Beyond their sheer size, what has been most striking about these staggering numbers has been the silence.

America has a long tradition of honoring its fallen. We award Gold Stars and build monuments, we stand for moments of silence and sit at memorial services. These rituals give the country a way to confront tragedy on a grand scale, building a sense of common purpose for the challenges ahead.

But in the face of these deaths, Americans have been left to their trauma. To mourn, alone.

While there has been an outpouring of public gratitude — nightly applause for health workers, food sent to hospitals, masks sewn and shipped across the country — there has been a remarkable lack of public grief.

In part, the silence reflects the nature of this illness. Death happens alone, the last gaze of a loved one often just a tinny image framed by the blue light of a computer screen. Funerals, if they happen, are private. Bodies pile up in crematories, cemeteries and refrigerated trucks.

But moments of national crisis also reveal truths about our leaders.
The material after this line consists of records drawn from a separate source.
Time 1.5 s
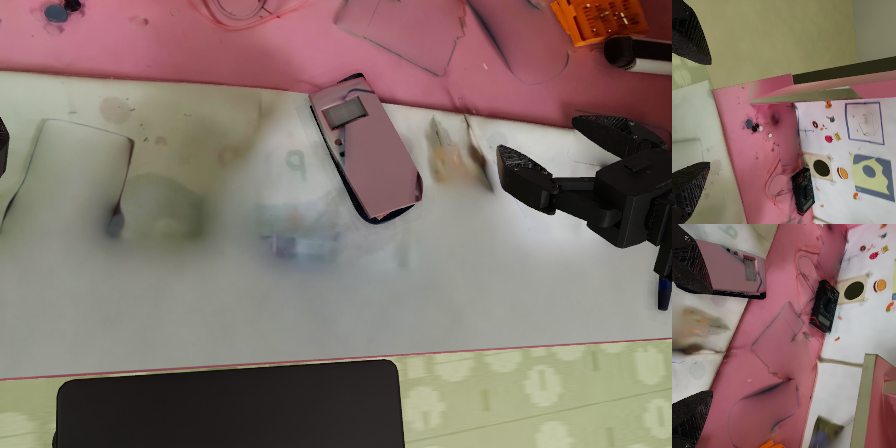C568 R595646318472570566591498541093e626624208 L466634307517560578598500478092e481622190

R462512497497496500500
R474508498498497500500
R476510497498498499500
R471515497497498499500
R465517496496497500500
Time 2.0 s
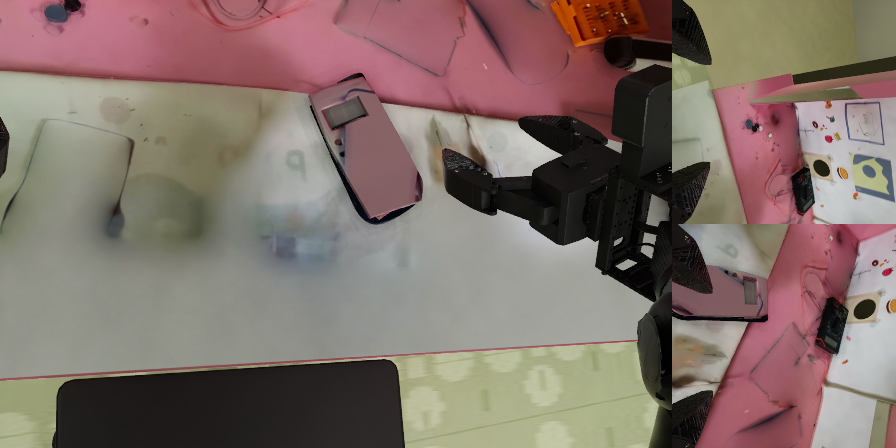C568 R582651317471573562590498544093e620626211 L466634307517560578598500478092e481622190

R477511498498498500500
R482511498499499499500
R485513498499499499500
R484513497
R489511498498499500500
President Trump has long shirked his role as consoler in chief, preferring to focus on the country’s “transition to greatness” and “incredible” days ahead. After months of deaths, he ordered flags to be lowered at half-staff last week, under pressure from Democratic leaders. But his schedule this week contains no special commemoration of the 100,000 lives lost.

His only comment about the “very sad milestone” came in a tweet this morning, where he offered his “heartfelt sympathy & love for everything that these great people stood for & represent. God be with you!”

While Mr. Trump has the biggest bully pulpit, he doesn’t have the only one. Last night, Joe Biden, the presumptive Democratic nominee, released a video address telling the bereaved that “this nation grieves with you.”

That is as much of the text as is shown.